On top of this, the imagery produced by today’s software is remarkable—textures, light sources, diffuse and specular reflections—all readily available whether or not the underlying design is good. It is easy to see how someone could confuse high-quality rendering with high-quality design. In his recent book, The Death of Drawing, architect and academic David Scheer (2014) criticizes the limited, self-defined world of (digital) “simulation” in contrast to the conceptually engaging realm of “representation.” Design education involves learning to critique your own work, to look deeply at a project, learning to see not only in visible light but at the “abstract” end of the spectrum. This requires context.
Though we describe design as a cyclic or iterative process, a description that paper drawings supported through tracing and re-drawing (at different scales), our digital tools do not. The coordinates in an initial sketch, perhaps drawn at a very small scale on the screen, are indistinguishable from those of a carefully reviewed plan. What role does tracing play in developing a design? Redrawing, though inefficient in terms of drawing production, directs focused attention to selected areas of the project, offering a chance to recapitulate design rationale and reinterpret existing or emergent conditions. What, if anything, has taken its place?

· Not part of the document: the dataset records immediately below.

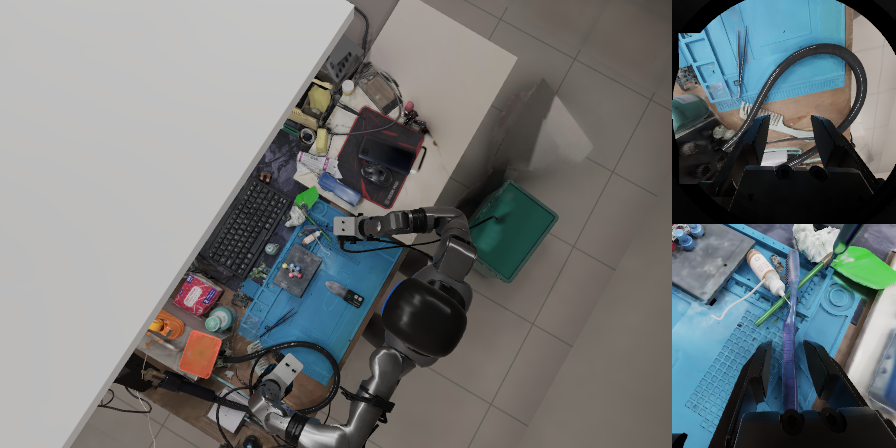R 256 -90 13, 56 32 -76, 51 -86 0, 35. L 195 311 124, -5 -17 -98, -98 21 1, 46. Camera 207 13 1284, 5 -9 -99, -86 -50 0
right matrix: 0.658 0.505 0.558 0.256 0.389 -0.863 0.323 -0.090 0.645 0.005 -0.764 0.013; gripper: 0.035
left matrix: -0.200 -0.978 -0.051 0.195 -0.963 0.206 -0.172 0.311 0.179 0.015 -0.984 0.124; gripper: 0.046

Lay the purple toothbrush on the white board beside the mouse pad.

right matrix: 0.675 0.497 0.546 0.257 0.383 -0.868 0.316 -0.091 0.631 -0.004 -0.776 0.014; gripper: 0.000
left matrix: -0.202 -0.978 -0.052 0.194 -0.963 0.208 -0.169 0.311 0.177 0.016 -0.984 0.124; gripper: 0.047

While David Scheer’s book confronts the possibility that overreliance on digital tools and simulation is diminishing architecture conceptually, there is another disturbing possibility linked to the modern reliance on digital tools. There is research with children that links hand-lettering and development of writing skill (Richards et al. 2009). This raises the possibility that sketching by hand is actually critical to learning to function as a designer. If so, it would explain the observation by James Cutler, mentioned in Chapter 7, that recently hired interns in his office seemed less able than their pre-digital peers to develop design ideas from sketches. Further, Cutler said that principals in firms located all across the United States had noted the same decline. It is, of course, very hard to verify such an observation, as each generation of observers is different, but if it is true, then schools of architecture should be concerned regardless of the cause. Cutler attributed the decline to under-involvement in sketching. If the cognitive decline is real, it might equally well be a question of how the discipline of creating or using digital representation is dealt with in the studio, not as a question of simple technical prowess, nor as a buzz-term to enhance reputation, but as a serious question engaged by studio mentors and students alike. The theory of desirable difficulty has been used to explain how students taking lecture notes using pen and paper learn better than students using a laptop (Mueller and Oppenheimer 2014). Perhaps something similar happens with sketching.
It is time to jettison the comforting notion that CAD is “just another pencil” once and for all, and develop evidence-based approaches to teaching design that fully acknowledge the changes that are accompanying the adoption of digital tools.
Digital technology has disrupted much in design, construction, and inhabitation of the built environment. Approaching design computing as simply a means of document production is shortsighted and simple-minded. These tools change what we can make and also seduce us into new mistakes. Developing a longer-range view that provides students with judgment, heterogeneous skills, seed knowledge, and habits to support a lifetime of ongoing disruption and change should be our goal. This is not a question of what a design computing curriculum should be; rather, it is a question of what a design curriculum should be.